Since then, EU regulation of financial services has gone down a road of increasingly detailed and often pointless directives that offer little protection to retail investors but add to the costs of the system.
Mifid II is a classic example that has created unnecessary problems for the UK’s Financial Conduct Authority, such as the calculation of future returns fund managers must provide to their investors. Banking’s culture needed to improve, but you don’t do this by setting up an expensive and incomprehensible burden of compliance.
Equivalence with EU regulation is not, therefore, an attractive path for British officials to follow. Recent comments by the outgoing and incoming governors of the Bank of England suggest they understand that. As a global financial centre, any threat to the City will come not from various European hubs that would like to take business from London but from New York. That’s why equivalence with the US should take precedence.

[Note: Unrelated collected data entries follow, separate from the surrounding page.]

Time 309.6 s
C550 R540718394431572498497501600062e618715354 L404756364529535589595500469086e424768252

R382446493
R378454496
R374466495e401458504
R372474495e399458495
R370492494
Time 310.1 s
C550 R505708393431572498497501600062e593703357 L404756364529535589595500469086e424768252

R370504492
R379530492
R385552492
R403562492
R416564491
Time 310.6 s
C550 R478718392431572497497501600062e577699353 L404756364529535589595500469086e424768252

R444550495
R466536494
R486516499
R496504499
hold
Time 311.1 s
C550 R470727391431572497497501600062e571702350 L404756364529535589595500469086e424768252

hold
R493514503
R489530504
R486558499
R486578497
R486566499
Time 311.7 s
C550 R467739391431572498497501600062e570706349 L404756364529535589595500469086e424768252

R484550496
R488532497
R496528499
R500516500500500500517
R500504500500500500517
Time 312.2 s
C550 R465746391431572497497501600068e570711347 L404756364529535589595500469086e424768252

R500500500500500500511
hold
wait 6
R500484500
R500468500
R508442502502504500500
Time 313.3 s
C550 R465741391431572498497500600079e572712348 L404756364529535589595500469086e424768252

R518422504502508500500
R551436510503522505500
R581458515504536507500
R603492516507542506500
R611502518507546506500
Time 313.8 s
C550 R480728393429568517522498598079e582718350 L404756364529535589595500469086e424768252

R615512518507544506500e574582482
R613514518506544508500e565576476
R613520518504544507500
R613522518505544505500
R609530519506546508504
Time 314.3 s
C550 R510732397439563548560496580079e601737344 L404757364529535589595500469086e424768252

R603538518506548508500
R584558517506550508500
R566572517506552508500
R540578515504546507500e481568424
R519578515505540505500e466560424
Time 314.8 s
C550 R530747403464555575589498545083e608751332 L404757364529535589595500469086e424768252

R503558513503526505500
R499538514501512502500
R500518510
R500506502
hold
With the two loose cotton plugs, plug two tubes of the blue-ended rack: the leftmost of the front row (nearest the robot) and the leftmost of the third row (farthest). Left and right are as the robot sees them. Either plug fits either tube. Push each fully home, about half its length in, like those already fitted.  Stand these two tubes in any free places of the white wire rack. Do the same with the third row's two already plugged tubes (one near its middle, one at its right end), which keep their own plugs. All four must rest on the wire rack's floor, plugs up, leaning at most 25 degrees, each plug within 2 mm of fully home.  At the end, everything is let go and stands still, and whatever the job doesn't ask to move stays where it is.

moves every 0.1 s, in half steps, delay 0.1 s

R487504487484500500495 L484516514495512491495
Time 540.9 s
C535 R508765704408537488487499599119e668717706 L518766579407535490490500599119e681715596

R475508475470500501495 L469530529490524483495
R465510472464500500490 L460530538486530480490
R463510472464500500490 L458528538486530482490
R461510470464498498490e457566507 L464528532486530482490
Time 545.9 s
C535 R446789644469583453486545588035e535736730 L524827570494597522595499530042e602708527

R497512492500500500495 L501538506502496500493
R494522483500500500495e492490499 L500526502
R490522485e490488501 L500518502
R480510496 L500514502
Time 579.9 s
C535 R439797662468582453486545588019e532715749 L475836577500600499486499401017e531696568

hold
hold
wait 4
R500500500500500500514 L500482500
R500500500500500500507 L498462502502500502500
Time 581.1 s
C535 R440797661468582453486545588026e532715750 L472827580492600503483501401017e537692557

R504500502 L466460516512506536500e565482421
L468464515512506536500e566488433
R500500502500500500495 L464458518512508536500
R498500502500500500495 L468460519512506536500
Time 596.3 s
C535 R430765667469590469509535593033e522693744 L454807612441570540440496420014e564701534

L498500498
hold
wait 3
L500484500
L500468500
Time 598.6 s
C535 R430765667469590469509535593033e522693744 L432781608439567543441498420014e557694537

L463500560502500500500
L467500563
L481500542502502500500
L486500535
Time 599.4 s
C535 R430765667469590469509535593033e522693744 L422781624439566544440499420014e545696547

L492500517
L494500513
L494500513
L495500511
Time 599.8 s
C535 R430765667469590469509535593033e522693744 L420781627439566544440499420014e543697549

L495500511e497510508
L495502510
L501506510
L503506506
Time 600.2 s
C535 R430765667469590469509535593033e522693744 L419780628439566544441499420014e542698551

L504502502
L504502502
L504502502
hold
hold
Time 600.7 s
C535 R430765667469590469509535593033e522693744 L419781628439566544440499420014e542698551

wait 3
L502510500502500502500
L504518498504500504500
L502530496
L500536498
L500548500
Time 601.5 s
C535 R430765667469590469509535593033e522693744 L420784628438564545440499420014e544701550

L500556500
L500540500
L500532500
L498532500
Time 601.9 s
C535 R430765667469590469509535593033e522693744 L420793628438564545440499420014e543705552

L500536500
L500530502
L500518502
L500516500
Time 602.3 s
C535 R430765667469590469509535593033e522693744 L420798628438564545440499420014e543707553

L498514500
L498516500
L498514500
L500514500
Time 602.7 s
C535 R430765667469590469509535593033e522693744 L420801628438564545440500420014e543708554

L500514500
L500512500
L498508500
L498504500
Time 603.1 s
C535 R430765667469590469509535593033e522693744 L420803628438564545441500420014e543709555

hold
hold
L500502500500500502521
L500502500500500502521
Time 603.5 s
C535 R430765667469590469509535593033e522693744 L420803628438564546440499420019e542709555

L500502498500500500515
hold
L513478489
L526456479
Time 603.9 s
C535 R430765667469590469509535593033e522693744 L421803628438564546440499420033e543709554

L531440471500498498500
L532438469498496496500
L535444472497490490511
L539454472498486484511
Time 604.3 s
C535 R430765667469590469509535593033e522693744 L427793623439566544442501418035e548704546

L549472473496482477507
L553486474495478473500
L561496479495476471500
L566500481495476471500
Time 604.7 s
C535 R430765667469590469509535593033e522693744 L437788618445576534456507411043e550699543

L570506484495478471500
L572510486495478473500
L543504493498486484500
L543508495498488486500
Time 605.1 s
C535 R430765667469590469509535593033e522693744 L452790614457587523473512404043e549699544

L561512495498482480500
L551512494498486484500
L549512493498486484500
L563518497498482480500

The first reason for prioritising the Americans over the Europeans is that much of the UK financial sector’s business in Europe is already being done through separate subsidiaries or branches in the EU. Obviously, those companies will have to abide by EU regulations when selling within the bloc. But there’s no reason why Britain would wish to force those rules on firms operating in the UK when they’re selling either domestically or to the rest of the world.
Second, New York is the real rival to the City, not Frankfurt, Paris or other would-be EU financial centres. As such, any regulatory alignment should be determined by the UK’s interest in remaining the pre-eminent financial hub in the European time zone. Why align with Europe when the real game is elsewhere?
Third, whatever the disagreements between London and Washington over Huawei, Iran or chlorinated chicken, it would be foolish of the UK to ignore the benefits from cooperation between the two countries on financial regulation. In the post-crisis debates on regulatory reform, the Americans and the Brits worked together well to toughen capital requirements on banks.
This was often opposed by EU regulators more interested in protecting their national banks, which remain financially weak to this day.
The transatlantic partnership offers a better hope for future regulation than tying London to a EU model. If equivalence must be the aim, then it’s with the US rather than the EU that the future lies.